Definition of Domain and Range of a function

Domain and Range of a Function

Definitions of Domain and Range

Domain

It is the complete set of possible values of the independent variable.

Technical Definition:

The domain is the set of all possible x-values which will make the function "work", and will output real y-values.

When We find the domain, remember:

• The denominator (bottom) of a fraction cannot be zero
• The number under a square root sign must be positive in this section

How to find the domain

In general, we determine the domain of each function by looking for those values of the independent variable (usually x) which we are allowed to use. (Usually we have to avoid 0 on the bottom of a fraction, or negative values under the square root sign).

Range

It is the complete set of all possible resulting values of the dependent variable (y, usually), after we have substituted the domain.

Technical Definition:

It is the resulting y-values we get after substituting all the possible x-values.

How to find the range

• The range of a function is the spread of possible y-values on Y-axis (minimum y-value to maximum y-value)
• Substitute different x-values into the expression for y to see what is happening.

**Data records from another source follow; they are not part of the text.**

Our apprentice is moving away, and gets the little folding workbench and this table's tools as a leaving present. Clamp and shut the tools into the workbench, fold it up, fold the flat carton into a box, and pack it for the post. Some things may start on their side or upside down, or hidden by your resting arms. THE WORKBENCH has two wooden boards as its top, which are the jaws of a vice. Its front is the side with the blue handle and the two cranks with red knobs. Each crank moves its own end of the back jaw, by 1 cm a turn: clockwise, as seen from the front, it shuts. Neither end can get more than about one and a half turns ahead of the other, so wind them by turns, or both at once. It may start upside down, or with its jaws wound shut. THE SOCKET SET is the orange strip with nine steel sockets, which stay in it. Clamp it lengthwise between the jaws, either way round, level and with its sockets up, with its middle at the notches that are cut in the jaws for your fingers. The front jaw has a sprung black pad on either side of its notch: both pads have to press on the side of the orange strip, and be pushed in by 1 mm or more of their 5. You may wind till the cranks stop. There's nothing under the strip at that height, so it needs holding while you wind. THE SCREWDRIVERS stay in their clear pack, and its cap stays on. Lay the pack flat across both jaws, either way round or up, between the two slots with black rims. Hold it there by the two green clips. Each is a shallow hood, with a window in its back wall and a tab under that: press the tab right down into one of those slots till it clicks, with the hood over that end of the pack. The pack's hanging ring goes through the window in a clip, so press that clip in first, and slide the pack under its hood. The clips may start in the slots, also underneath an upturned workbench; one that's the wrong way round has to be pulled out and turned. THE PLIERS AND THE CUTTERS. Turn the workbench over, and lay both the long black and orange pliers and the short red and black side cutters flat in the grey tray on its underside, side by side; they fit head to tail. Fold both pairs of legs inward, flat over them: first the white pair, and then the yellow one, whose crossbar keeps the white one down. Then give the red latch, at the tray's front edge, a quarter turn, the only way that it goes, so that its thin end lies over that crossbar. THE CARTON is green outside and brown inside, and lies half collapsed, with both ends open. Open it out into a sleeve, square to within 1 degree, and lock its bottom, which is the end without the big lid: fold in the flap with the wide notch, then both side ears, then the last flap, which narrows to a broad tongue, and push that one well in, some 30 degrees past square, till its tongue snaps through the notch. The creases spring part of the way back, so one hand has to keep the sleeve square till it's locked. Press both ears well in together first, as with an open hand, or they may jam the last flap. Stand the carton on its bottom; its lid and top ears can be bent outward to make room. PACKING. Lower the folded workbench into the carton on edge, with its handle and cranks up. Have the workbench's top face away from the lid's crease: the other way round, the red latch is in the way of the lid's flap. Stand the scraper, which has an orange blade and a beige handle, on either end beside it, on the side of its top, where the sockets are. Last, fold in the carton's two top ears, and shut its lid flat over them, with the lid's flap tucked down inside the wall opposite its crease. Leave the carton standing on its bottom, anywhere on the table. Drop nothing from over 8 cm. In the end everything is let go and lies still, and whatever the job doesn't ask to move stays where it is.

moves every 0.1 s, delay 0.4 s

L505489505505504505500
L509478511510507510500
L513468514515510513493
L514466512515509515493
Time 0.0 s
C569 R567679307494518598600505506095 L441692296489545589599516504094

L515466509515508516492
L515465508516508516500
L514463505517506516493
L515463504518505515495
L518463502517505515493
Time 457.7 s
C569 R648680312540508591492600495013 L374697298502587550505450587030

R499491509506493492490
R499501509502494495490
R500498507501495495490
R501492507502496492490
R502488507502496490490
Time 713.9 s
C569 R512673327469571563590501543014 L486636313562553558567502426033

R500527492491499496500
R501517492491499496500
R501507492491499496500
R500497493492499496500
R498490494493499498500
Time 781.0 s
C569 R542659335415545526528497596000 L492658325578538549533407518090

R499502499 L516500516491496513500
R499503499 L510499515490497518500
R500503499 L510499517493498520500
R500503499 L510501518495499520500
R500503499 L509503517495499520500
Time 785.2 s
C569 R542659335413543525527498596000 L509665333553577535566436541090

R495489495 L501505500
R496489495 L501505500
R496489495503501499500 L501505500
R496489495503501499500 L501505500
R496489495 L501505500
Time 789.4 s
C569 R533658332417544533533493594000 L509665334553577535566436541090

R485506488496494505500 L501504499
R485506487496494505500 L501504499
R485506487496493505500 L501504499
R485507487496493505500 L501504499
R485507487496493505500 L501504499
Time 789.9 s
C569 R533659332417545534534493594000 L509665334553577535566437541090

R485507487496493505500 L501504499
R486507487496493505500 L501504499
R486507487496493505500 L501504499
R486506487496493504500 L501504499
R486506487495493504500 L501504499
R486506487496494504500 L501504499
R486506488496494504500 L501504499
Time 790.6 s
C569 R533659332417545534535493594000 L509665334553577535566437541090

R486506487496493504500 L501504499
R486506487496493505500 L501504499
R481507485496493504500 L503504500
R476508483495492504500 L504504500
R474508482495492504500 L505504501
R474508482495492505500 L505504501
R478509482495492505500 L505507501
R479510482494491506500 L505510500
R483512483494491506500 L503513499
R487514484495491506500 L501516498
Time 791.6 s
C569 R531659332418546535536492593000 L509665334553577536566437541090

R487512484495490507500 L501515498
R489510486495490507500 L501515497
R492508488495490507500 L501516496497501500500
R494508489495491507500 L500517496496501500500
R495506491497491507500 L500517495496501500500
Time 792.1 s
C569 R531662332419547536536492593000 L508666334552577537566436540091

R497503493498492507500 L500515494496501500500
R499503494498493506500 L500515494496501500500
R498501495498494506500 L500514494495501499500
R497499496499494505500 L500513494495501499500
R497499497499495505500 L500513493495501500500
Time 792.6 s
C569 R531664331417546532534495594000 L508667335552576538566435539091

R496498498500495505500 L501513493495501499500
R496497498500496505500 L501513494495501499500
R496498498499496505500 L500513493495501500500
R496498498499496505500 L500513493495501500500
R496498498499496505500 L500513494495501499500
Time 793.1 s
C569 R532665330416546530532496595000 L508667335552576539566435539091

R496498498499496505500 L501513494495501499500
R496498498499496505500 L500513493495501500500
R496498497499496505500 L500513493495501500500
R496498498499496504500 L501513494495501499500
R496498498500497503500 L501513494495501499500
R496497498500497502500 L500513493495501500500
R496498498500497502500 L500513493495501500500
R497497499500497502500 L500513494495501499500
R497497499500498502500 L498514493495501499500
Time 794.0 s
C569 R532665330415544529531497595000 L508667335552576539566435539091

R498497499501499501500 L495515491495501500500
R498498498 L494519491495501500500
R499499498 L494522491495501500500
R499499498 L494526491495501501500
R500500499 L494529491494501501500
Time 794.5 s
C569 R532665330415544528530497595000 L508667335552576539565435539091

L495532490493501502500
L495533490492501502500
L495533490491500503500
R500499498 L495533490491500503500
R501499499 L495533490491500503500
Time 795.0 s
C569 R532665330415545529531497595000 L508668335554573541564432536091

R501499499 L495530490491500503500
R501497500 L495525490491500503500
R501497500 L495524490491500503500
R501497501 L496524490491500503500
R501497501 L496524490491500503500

     *     Make sure you are looking for minimum and maximum values of y.

     *     Draw a sketch! In mathematics, it's very true that a picture is            worth thousand words.

Example 2

The graph of the curve y = sin x shows the range in  betweeen −1 and 1.

The domain of y = sin x  “can be any real number” because if you put any real number at the place of x you will get y in between -1 to 1.

From the calculator experiment, we can see the range  y is −1 ≤ y ≤ 1.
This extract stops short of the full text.